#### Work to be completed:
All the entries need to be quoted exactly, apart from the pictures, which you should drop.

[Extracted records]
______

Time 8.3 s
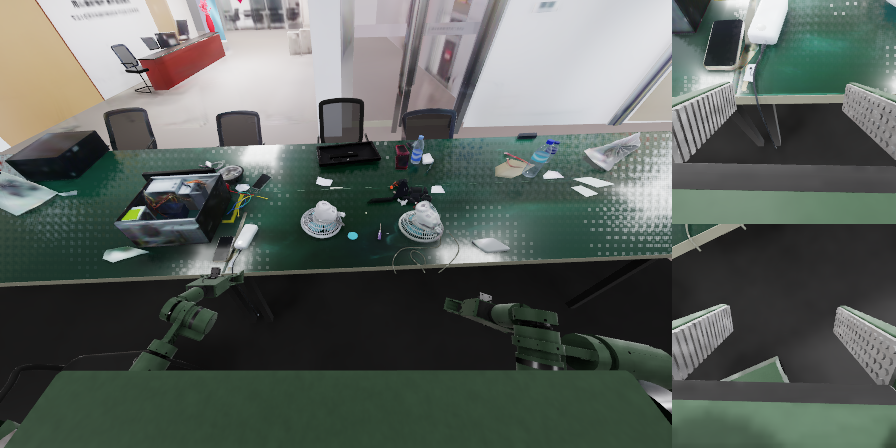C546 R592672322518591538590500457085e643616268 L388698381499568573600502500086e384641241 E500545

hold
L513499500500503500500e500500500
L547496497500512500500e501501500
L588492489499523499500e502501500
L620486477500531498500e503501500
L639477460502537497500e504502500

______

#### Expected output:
Time 8.3 s
C546 R592672322518591538590500457085e643616268 L388698381499568573600502500086e384641241 E500545

hold
L513499500500503500500e500500500
L547496497500512500500e501501500
L588492489499523499500e502501500
L620486477500531498500e503501500
L639477460502537497500e504502500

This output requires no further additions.